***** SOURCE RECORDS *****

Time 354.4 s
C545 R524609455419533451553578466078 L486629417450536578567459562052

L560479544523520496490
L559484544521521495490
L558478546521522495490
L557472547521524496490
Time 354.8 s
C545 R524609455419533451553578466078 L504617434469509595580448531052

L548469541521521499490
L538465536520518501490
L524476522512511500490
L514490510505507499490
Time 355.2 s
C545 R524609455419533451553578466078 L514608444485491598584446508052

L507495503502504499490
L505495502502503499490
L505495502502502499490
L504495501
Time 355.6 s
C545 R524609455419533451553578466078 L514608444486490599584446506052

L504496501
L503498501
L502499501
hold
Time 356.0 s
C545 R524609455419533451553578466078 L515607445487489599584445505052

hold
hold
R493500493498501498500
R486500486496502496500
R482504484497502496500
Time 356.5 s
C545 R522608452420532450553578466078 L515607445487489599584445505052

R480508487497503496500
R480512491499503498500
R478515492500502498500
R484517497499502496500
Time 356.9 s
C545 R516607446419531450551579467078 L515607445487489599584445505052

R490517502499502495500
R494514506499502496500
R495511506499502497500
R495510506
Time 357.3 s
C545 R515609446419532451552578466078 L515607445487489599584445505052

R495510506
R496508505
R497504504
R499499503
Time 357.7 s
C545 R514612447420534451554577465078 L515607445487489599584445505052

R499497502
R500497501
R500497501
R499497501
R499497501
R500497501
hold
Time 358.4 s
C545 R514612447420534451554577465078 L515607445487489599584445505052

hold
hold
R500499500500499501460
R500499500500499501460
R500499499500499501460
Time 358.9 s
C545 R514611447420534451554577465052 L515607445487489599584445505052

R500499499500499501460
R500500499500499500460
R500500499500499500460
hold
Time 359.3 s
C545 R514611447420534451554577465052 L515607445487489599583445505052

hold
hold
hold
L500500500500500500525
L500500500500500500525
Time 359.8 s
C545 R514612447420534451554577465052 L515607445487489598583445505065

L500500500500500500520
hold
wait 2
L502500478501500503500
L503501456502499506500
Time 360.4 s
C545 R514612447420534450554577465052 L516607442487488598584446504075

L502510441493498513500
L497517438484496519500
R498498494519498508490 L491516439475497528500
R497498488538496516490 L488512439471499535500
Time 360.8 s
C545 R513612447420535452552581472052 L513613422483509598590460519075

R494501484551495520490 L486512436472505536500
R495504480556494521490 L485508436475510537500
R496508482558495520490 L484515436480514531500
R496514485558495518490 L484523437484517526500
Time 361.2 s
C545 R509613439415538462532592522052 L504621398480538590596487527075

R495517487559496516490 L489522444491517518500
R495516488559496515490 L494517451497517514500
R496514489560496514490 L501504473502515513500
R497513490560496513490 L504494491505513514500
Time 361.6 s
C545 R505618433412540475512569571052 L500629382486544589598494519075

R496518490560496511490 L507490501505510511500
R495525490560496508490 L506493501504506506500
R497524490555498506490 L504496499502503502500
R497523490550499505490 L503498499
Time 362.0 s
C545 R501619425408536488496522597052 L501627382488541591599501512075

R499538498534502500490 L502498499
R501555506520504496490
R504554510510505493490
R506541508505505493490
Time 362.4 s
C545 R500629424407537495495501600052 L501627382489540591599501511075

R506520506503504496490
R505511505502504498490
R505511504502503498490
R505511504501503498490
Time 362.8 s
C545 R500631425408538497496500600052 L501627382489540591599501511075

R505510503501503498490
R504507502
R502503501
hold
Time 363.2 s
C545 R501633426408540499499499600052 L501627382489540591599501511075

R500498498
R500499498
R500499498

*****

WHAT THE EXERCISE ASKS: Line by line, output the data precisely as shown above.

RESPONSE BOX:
Time 354.4 s
C545 R524609455419533451553578466078 L486629417450536578567459562052

L560479544523520496490
L559484544521521495490
L558478546521522495490
L557472547521524496490
Time 354.8 s
C545 R524609455419533451553578466078 L504617434469509595580448531052

L548469541521521499490
L538465536520518501490
L524476522512511500490
L514490510505507499490
Time 355.2 s
C545 R524609455419533451553578466078 L514608444485491598584446508052

L507495503502504499490
L505495502502503499490
L505495502502502499490
L504495501
Time 355.6 s
C545 R524609455419533451553578466078 L514608444486490599584446506052

L504496501
L503498501
L502499501
hold
Time 356.0 s
C545 R524609455419533451553578466078 L515607445487489599584445505052

hold
hold
R493500493498501498500
R486500486496502496500
R482504484497502496500
Time 356.5 s
C545 R522608452420532450553578466078 L515607445487489599584445505052

R480508487497503496500
R480512491499503498500
R478515492500502498500
R484517497499502496500
Time 356.9 s
C545 R516607446419531450551579467078 L515607445487489599584445505052

R490517502499502495500
R494514506499502496500
R495511506499502497500
R495510506
Time 357.3 s
C545 R515609446419532451552578466078 L515607445487489599584445505052

R495510506
R496508505
R497504504
R499499503
Time 357.7 s
C545 R514612447420534451554577465078 L515607445487489599584445505052

R499497502
R500497501
R500497501
R499497501
R499497501
R500497501
hold
Time 358.4 s
C545 R514612447420534451554577465078 L515607445487489599584445505052

hold
hold
R500499500500499501460
R500499500500499501460
R500499499500499501460
Time 358.9 s
C545 R514611447420534451554577465052 L515607445487489599584445505052

R500499499500499501460
R500500499500499500460
R500500499500499500460
hold
Time 359.3 s
C545 R514611447420534451554577465052 L515607445487489599583445505052

hold
hold
hold
L500500500500500500525
L500500500500500500525
Time 359.8 s
C545 R514612447420534451554577465052 L515607445487489598583445505065

L500500500500500500520
hold
wait 2
L502500478501500503500
L503501456502499506500
Time 360.4 s
C545 R514612447420534450554577465052 L516607442487488598584446504075

L502510441493498513500
L497517438484496519500
R498498494519498508490 L491516439475497528500
R497498488538496516490 L488512439471499535500
Time 360.8 s
C545 R513612447420535452552581472052 L513613422483509598590460519075

R494501484551495520490 L486512436472505536500
R495504480556494521490 L485508436475510537500
R496508482558495520490 L484515436480514531500
R496514485558495518490 L484523437484517526500
Time 361.2 s
C545 R509613439415538462532592522052 L504621398480538590596487527075

R495517487559496516490 L489522444491517518500
R495516488559496515490 L494517451497517514500
R496514489560496514490 L501504473502515513500
R497513490560496513490 L504494491505513514500
Time 361.6 s
C545 R505618433412540475512569571052 L500629382486544589598494519075

R496518490560496511490 L507490501505510511500
R495525490560496508490 L506493501504506506500
R497524490555498506490 L504496499502503502500
R497523490550499505490 L503498499
Time 362.0 s
C545 R501619425408536488496522597052 L501627382488541591599501512075

R499538498534502500490 L502498499
R501555506520504496490
R504554510510505493490
R506541508505505493490
Time 362.4 s
C545 R500629424407537495495501600052 L501627382489540591599501511075

R506520506503504496490
R505511505502504498490
R505511504502503498490
R505511504501503498490
Time 362.8 s
C545 R500631425408538497496500600052 L501627382489540591599501511075

R505510503501503498490
R504507502
R502503501
hold
Time 363.2 s
C545 R501633426408540499499499600052 L501627382489540591599501511075

R500498498
R500499498
R500499498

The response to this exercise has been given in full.